Menurut Dian, hal yang disebutkan dipengaruhi oleh dorongan baik dari regulator maupun stakeholders sehingga perbankan semakin menganggap aspek pembiayaan berkelanjutan ini sangat penting.
Selain itu, realisasi penyaluran pada berhadapan dengan mengacu pada kategori berkelanjutan sebagaimana POJK 51/2017 kemudian POJK 60/2017 yang digunakan direvisi pada POJK 18/2023 terkait pendefinisian Pertemuan Usaha Berwawasan Lingkungan (KUBL).
Sebagai acuan kategori keberlanjutan yang lebih banyak spesifik, pada waktu ini OJK telah dilakukan menerbitkan Taksonomi Hijau Indonesia (THI) serta Taksonomi Keuangan Berkelanjutan Indonesia (TKBI) dimana telah dilakukan terdapat pendefinisian lalu kategorisasi pembiayaan keberlanjutan.

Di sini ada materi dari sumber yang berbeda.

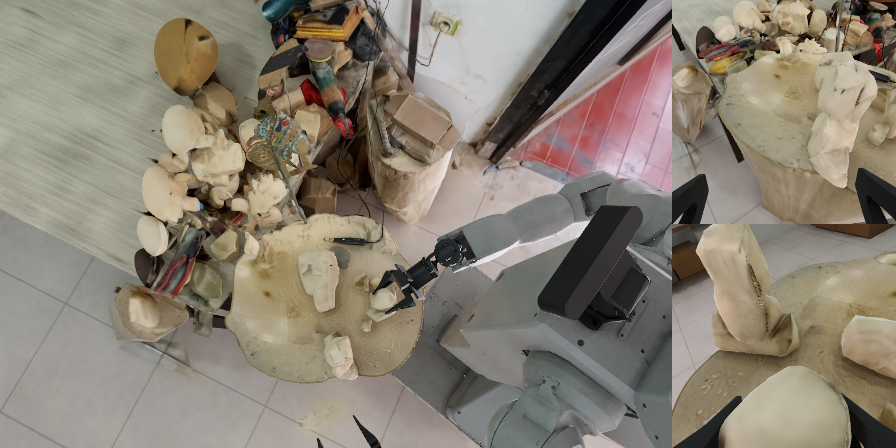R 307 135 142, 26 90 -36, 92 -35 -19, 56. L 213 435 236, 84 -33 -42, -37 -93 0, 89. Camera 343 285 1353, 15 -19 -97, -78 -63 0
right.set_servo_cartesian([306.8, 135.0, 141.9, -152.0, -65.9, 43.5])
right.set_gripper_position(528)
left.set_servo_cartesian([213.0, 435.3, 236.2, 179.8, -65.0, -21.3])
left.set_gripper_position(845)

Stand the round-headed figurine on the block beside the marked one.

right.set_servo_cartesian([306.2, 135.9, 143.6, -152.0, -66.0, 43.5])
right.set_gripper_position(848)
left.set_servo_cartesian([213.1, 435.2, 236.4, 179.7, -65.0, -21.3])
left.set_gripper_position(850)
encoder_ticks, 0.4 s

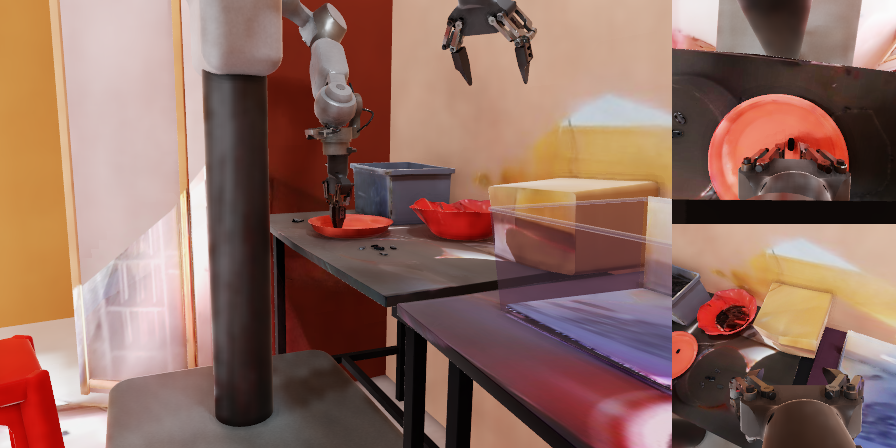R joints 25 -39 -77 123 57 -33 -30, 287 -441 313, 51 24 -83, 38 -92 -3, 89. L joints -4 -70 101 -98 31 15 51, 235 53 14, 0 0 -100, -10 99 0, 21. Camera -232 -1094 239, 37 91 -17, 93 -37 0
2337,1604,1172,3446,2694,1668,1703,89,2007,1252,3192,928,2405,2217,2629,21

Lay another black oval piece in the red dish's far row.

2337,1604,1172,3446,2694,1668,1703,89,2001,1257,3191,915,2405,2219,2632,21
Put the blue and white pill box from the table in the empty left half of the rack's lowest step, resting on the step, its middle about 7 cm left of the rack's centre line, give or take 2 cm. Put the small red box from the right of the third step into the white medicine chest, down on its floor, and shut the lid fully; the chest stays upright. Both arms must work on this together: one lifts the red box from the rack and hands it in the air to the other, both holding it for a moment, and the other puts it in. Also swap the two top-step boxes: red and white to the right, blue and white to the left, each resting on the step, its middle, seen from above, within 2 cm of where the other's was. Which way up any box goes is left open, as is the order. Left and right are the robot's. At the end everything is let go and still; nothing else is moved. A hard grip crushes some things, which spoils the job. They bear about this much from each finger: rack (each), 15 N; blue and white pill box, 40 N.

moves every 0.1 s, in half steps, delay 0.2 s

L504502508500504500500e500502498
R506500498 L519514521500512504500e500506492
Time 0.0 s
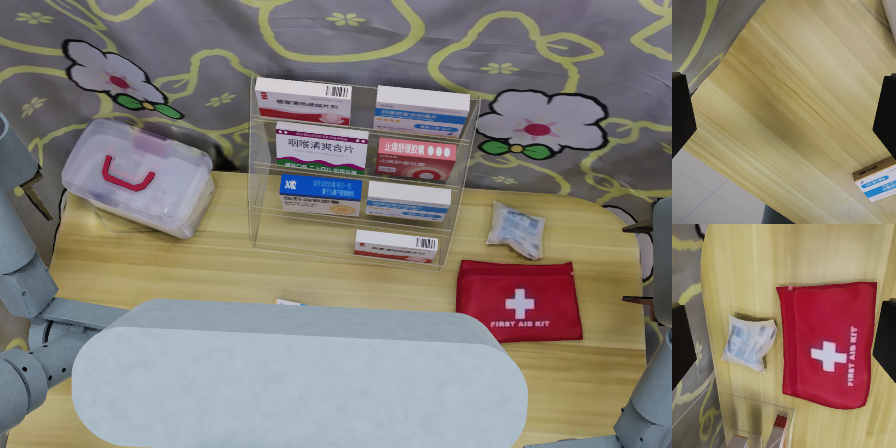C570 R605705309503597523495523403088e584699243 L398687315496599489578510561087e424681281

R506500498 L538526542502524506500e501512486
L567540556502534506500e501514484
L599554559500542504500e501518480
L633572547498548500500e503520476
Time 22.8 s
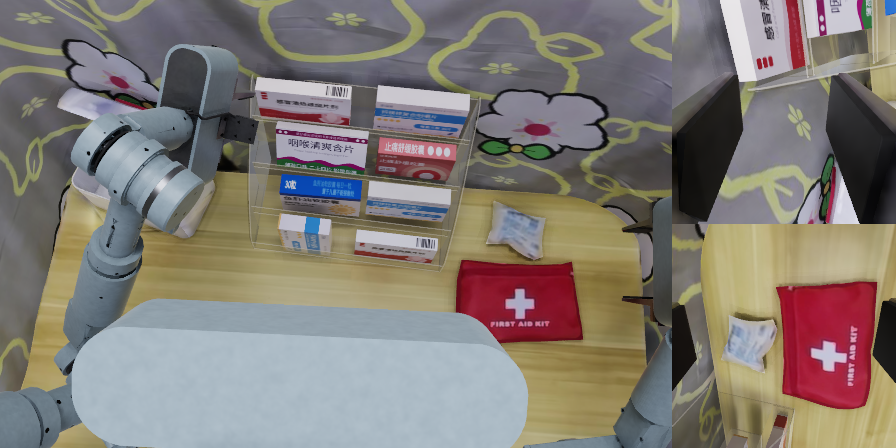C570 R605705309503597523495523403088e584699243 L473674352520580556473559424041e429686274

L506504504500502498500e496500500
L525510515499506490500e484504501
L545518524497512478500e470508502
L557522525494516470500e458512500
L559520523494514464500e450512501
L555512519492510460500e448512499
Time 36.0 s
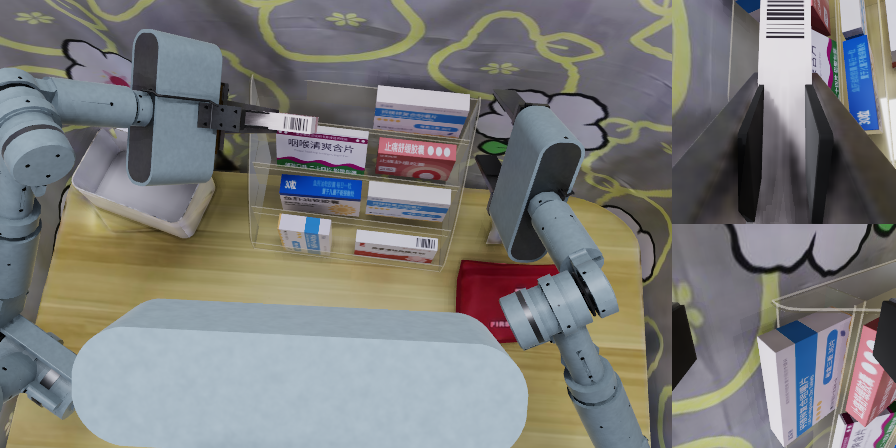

Dengan demikian, bank dapat mengacu kategori berkelanjutan pada masing-masing sektor juga sub sektor berdasarkan ketentuan lalu panduan tersebut.
OJK mengamati tantangan utama yang mana dihadapi adalah sinergi serta sinkronisasi kebijakan, dukungan dari sektor riil lalu penerapan dalam level UMKM dan juga peningkatan kapasitas SDM dalam Bank untuk memahami, menilai lalu mempersiapkan aksi mitigasi kemudian adaptasi pada transisi menuju peningkatan kontribusi pada sektor dunia usaha yang dimaksud keberlanjutan.
“OJK juga akan terus melakukan update regulasi/kebijakan guna mengupayakan pencapaian Net Zero Emissions (NZE) juga berupaya untuk menggerakkan perbankan untuk meningkatkan penyaluran kredit pada segmen hijau lalu keberlanjutan dengan mengikuti standar internasional/best practice/tuntutan stakeholder,” jelas Dian.
Oleh dikarenakan itu, diskusi juga sinergi dukungan kebijakan bersatu kementerian terkait juga terus dilaksanakan akibat membutuhkan kolaborasi berbagai pihak untuk mempersiapkan kerangka perekonomian yang dimaksud berkelanjutan secara berkesinambungan untuk mencapai target nasional net zero emission di area tahun 2060 atau tambahan cepat.